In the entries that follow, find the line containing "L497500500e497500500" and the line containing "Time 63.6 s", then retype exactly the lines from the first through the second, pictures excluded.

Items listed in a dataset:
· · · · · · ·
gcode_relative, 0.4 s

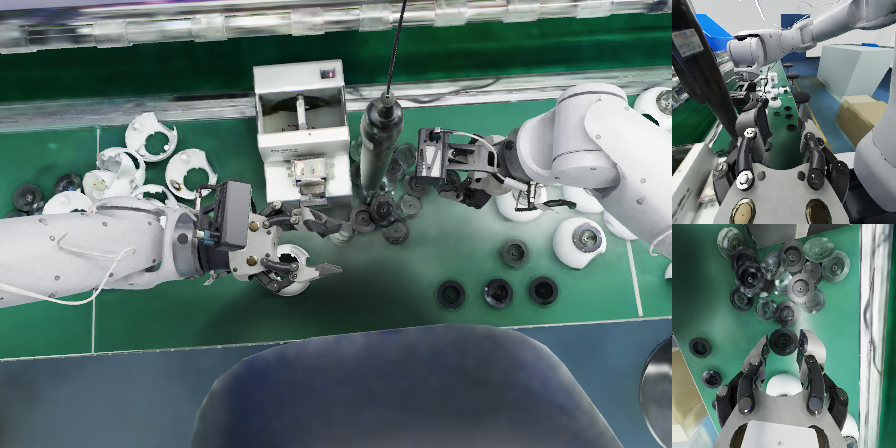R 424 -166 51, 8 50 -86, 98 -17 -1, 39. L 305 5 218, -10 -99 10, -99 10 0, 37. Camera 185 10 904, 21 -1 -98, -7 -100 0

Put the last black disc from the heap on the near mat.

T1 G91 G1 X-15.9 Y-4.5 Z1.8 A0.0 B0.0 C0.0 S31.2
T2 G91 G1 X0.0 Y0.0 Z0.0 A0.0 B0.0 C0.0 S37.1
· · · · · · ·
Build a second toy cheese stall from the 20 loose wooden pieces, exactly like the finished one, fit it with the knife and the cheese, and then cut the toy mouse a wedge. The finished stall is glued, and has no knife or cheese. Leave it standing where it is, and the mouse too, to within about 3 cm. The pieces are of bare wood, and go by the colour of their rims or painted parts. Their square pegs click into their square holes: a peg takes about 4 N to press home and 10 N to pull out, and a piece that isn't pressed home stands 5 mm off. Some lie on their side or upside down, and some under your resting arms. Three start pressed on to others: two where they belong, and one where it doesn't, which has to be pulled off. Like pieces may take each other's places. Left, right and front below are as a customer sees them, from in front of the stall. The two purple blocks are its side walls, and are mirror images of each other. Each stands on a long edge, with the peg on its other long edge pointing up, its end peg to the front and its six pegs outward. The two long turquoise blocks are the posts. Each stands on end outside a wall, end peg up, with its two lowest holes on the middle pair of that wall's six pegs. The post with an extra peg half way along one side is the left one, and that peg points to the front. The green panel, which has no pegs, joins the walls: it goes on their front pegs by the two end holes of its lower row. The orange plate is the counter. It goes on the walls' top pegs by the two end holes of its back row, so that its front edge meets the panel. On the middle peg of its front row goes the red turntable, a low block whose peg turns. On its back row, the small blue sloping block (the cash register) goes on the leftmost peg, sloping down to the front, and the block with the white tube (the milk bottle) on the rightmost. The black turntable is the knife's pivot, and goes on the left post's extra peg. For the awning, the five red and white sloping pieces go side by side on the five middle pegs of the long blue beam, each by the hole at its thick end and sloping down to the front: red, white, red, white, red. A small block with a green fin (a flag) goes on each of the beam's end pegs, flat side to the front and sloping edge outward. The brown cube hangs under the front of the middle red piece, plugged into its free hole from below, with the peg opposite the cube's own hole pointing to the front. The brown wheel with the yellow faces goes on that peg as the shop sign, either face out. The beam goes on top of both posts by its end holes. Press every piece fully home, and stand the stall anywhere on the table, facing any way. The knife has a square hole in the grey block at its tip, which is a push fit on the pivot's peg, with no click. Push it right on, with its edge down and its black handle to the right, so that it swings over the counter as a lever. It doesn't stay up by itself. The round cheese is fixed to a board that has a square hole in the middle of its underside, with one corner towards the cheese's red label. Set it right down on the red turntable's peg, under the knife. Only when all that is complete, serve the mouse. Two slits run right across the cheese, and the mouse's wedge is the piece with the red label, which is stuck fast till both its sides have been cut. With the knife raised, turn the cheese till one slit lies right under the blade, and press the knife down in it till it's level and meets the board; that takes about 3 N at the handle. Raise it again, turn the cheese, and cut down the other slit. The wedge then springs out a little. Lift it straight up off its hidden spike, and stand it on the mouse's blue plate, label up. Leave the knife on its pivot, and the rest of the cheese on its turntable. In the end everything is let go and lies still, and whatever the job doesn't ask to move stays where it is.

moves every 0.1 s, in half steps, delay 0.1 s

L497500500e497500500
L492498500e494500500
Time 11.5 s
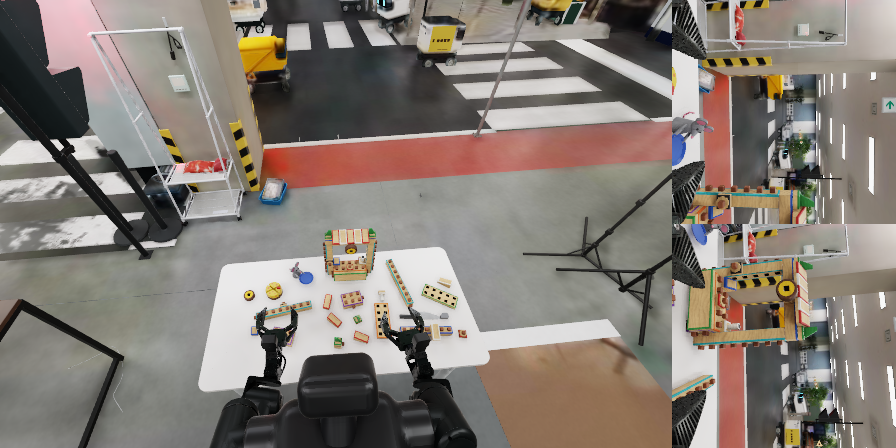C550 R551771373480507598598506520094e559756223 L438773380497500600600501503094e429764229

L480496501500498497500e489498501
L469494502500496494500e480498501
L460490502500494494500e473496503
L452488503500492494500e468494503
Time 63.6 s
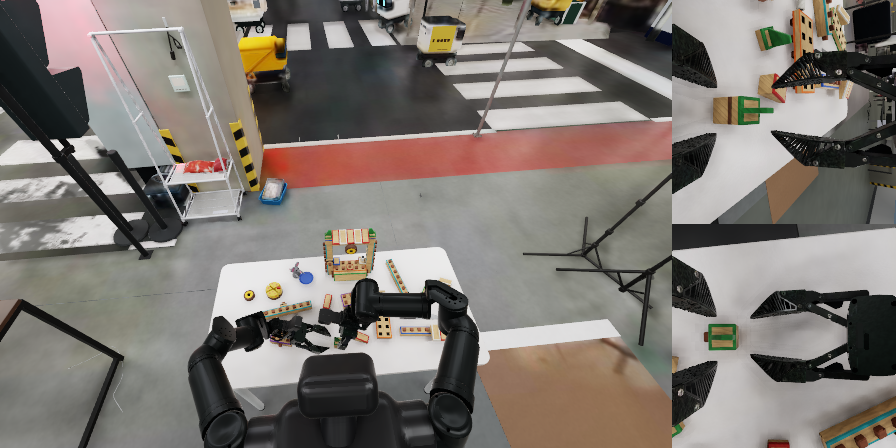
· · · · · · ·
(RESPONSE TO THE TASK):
L497500500e497500500
L492498500e494500500
Time 11.5 s
C550 R551771373480507598598506520094e559756223 L438773380497500600600501503094e429764229

L480496501500498497500e489498501
L469494502500496494500e480498501
L460490502500494494500e473496503
L452488503500492494500e468494503
Time 63.6 s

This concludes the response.